何度も、どうしてもこの曲をリピートしてしまうのは、静謐な導入から壮大なクライマックスに至る展開に心を奪われたうえで、何より歌詞が本当に凄いからです。湧き上がる「君」への惜別、それが冬を重ねるたびに薄れていく切なさと、それでも変わらない思いが、痛切なシャウトに載せてあふれ出すところを繰り返し聴き、その度に感動しています。

抱きしめる
記憶を 思いを
刻むように

だらしなく
窓辺で寝そべる
背骨の形も温度も
くせっ毛な髪も匂いも

一発目に「背骨の形」が来るのが本当に衝撃でした。どれも近づかないとわからないものばかりで、「君」がそばにいて、もういないことがはっきりと分かる、分からされるのがとても辛く、それでも当事者ではないからどのくらい辛いか分からない、という点で何度聴いても聴き足りないです。

Birth

誕生、というタイトルの曲をアルバムの最後に持ってくる構成にまず唸らされました。前述のとおりアルバム全体を通じて描かれてきた始まりと終わり、生と死について、その集大成となる曲のように感じています。

ねえ、白鳥は死ぬ間際に
一番美しく鳴くんだって

プロジェクト名の由来に言及しているこの曲こそswancryのアンセムなのかな、と勝手に感じています。「最高の産声を」(ここのスクリームの仕方マジで最高なので絶対聴いてください)に代表される、復活と始まりを強く感じる言葉が次々と現れる歌、緩急の激しい演奏とドラマティックな展開はライブで初めて見た時からずっと心の中に残っています。

望まないのなら
それでいいの
でも望むなら
どこへだって行くよ
歌は旅を続ける
今日も
君に会いに行くよ

優しい言葉の裏に強い覚悟を感じる歌詞に、swancryに惹かれる理由が詰まっているように感じます。最後の一秒まで気迫の漲ったこの曲で、アルバム「幾つもの祈りへ」は幕を閉じます。
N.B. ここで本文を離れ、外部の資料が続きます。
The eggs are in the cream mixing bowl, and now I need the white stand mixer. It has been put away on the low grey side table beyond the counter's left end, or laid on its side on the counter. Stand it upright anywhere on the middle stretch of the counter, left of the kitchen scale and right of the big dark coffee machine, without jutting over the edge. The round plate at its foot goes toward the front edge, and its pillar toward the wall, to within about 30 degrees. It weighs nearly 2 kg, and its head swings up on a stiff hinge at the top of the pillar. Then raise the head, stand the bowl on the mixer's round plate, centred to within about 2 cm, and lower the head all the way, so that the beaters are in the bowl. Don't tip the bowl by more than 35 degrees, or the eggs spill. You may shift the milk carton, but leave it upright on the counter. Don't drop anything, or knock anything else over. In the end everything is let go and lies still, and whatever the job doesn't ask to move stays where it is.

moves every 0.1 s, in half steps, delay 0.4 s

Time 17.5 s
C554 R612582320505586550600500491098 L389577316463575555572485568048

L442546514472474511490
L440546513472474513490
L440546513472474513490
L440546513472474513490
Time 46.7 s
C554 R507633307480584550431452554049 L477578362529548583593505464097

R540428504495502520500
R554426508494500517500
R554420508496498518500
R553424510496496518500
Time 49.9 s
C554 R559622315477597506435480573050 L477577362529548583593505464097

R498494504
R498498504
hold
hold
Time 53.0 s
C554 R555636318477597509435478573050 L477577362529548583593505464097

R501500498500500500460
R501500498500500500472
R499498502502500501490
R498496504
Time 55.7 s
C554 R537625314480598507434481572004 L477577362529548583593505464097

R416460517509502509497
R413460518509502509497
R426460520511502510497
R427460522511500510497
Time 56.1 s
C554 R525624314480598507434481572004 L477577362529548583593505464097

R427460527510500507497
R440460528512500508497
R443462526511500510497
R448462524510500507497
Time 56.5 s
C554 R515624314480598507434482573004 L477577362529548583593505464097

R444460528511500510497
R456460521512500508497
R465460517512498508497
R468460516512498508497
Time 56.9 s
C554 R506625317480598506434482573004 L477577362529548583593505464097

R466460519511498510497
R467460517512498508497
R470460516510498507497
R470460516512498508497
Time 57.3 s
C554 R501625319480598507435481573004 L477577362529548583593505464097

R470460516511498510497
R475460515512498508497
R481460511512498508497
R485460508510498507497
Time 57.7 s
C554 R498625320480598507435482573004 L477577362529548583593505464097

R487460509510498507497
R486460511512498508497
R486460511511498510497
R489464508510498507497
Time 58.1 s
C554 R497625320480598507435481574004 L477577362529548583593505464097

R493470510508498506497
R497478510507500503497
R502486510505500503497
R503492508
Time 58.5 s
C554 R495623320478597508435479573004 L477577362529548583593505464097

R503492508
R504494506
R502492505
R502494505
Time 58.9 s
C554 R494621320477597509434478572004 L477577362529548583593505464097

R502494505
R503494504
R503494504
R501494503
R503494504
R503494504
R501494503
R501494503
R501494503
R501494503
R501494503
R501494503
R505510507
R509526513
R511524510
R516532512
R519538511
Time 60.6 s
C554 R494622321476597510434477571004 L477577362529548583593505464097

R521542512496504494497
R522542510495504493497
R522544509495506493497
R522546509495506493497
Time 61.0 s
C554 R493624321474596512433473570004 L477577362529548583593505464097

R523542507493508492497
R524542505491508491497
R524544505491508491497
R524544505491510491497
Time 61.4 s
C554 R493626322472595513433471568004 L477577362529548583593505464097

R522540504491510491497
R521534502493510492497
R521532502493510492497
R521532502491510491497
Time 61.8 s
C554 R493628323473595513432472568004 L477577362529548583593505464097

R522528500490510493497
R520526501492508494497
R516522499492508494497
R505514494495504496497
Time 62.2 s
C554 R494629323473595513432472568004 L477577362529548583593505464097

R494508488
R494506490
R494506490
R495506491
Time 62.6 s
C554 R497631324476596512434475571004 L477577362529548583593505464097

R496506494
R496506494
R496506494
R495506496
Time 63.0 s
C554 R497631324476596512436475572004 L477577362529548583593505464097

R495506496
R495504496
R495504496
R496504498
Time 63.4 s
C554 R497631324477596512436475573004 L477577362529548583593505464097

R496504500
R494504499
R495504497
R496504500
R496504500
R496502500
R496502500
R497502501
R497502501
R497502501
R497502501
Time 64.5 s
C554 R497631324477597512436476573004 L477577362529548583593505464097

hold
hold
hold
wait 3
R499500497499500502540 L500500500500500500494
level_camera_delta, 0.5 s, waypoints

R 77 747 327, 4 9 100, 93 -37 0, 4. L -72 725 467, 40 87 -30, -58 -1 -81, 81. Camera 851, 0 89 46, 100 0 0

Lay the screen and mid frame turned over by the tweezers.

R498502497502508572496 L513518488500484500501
叙情ハードコア、激情ハードコア、skramzの魅力はある種の不安定さにあると思っていて、それは円熟とは真逆の概念だと考えています。現在のswancryは衝動と技巧が絶妙なバランスを保っていて、ライブに行く度、曲を聴くたびに驚きと発見があります。今この瞬間が記録されているという点で、「幾つもの祈りへ」はとても貴重なアルバムだと思います。素晴らしい作品をリリースしていただいて誠にありがとうございます。